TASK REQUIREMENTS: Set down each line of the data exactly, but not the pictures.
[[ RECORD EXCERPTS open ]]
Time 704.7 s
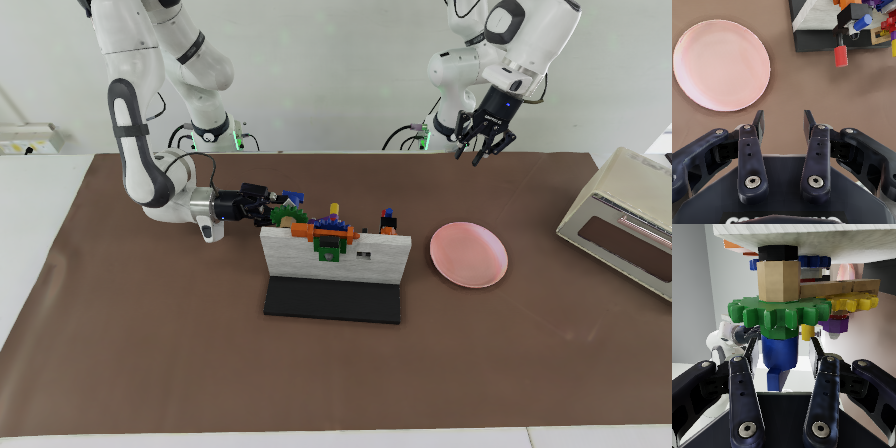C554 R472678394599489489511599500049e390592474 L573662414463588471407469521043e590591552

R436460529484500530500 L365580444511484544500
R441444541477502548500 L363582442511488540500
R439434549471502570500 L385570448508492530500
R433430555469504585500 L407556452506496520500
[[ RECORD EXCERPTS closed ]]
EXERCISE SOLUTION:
Time 704.7 s
C554 R472678394599489489511599500049e390592474 L573662414463588471407469521043e590591552

R436460529484500530500 L365580444511484544500
R441444541477502548500 L363582442511488540500
R439434549471502570500 L385570448508492530500
R433430555469504585500 L407556452506496520500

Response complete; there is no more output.